152 Comments | Add A Comment

152 Comments

Hard drives

One of the most frequently asked questions I hear is 'what's the most reliable hard drive?' The answer to this question is straightforward - the one that's backed up frequently. Home file servers can be backed up with a variety of devices, from external hard drives to cloud storage. As a general guideline, RAID enhances performance but it is not a backup solution. Some RAID configurations (such as RAID 1) provide increased reliability, but others (such as RAID 0) actually decrease reliability. A detailed discussion of different kinds of disk arrays is not within the scope of this guide, but the Wikipedia page is a good place to start your research if you're unfamiliar with the technology.

As for hard drive reliability, every hard drive can fail. While some models are more likely to fail than others, there are no authoritative studies that implement controlled conditions and have large sample sizes. Most builders have preferences - but anecdotes do not add up to data. There are many variables that all affect a drive's long-term reliability: shipping conditions, PSU quality, temperature patterns, and of course, specific make and model quality. Unfortunately, as consumers we have little control over shipping and handling conditions until we get a drive in our own hands. We also generally don't have much insight into a specific hard drive model's quality, or even a manufacturer's general quality. However, we can control PSU quality and temperature patterns, and we can use S.M.A.R.T. monitoring tools

One of the most useful studies on hard drive reliability was presented by Pinheiro, Weber, and Barroso at the 2007 USENIX Conference on File and Storage Technologies. Their paper, Failure trends in a large disk drive population, relied on data gleaned from Google. So while the controls are not perfect, the sample size is enormous, and it's about as informative as any research on disk reliability. The PDF is widely available on the web and is definitely worth a read if you've not already seen it and you have the time (it's short at only 12 pages with many graphs and figures). In sum, they found that SMART errors are generally indicative of impending failure - especially scan errors, reallocation counts, offline reallocation counts, and probational counts. The take home message: if one of your drives reports a SMART error, you should probably replace it and send it in for replacement if it's under warranty. If one of your drives reports multiple SMART errors, you should almost certainly replace it as soon as possible.

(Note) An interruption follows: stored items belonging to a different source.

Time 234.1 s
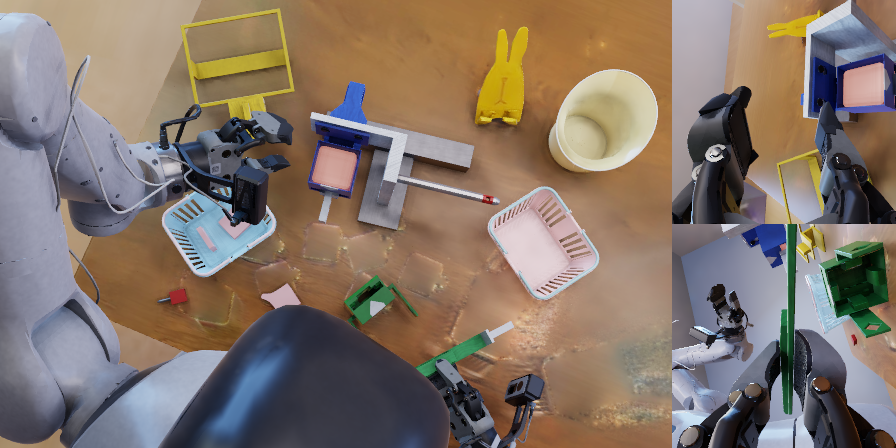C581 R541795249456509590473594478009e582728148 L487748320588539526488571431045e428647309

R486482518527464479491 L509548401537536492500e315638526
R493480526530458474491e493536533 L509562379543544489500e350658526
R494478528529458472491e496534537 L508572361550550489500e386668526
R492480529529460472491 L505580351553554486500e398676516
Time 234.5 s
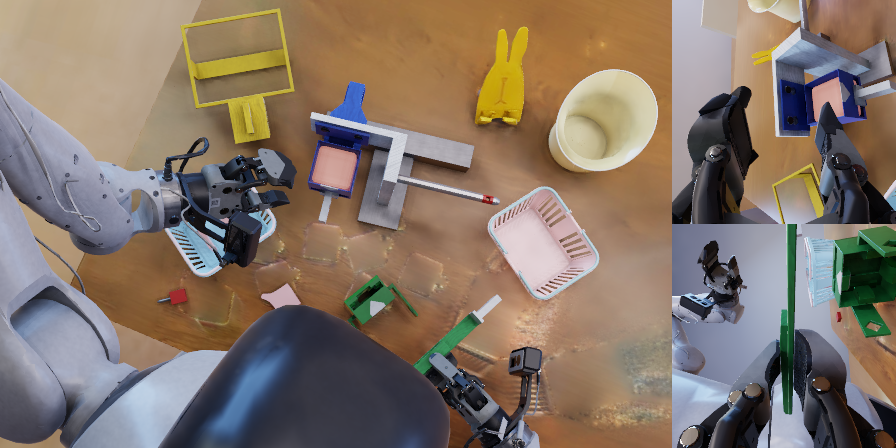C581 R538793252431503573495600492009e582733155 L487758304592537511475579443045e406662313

From Pinheiro, Weber, and Barroso 2007. Of all failed HDDs, more than 60% had reported a SMART error.

Pinheiro, Weber, and Barroso also showed how temperature affects failure rates. They found that drives operating at low temperatures (i.e. less than 75F/24C) actually have the highest (by far) failure rates, even greater than drives operating at 125F/52C. This is likely an irrelevant point to many readers, but for those of us who live further up north and like to keep our homes at less than 70F/21C in the winter, it's an important recognition that colder is not always better for computer hardware. Of use to everyone, the study showed that the pinnacle of reliability occurs around 104F/40C, from about 95F/35C to 113F/45C.

From Pinheiro, Weber, and Barroso 2007. AFR: Annualized Failure Rate - higher is worse!

Given the range of temperatures that hard drives appear to function most reliably at, it might take some experimentation in any given case to get a home file server's hard drives in an ideal layout.

So rather than answering what specific hard drive models are the most reliable, we recommend you do everything you can to prevent catastrophic failure by using quality PSUs, maintaining optimal temperatures, and paying attention to SMART utilities. For such small sample sizes as a home file server necessitates, the most important factor in long-term HDD reliability is probably luck.

Pragmatically, low-rpm 'green' drives are the most cost-effective storage drives. Note that many of the low-rpm drives are not designed to operate in a RAID configuration - be sure to research specific models. The largest drives currently available are 3TB, which can now be found for as little as $110. The second-largest capacity drives at 2TB generally offer the best $/GB ratio, and can regularly be found for $70 (and less when on sale or after rebate). 1TB drives are fine if you don't need much space, and can sometimes be found for as little as $40.

Cases and Power Supplies Concluding Remarks

PRINT THIS ARTICLE

Post Your Comment
Please log in or sign up to comment.

Comments Locked

152 Comments

View All Comments

mino - Tuesday, September 6, 2011 - link
For a plenty of money :)

Basically, a SINGLE decent raid card costs ~200+ for which you have the rest of the system.

And you need at least 2 of them for redundancy.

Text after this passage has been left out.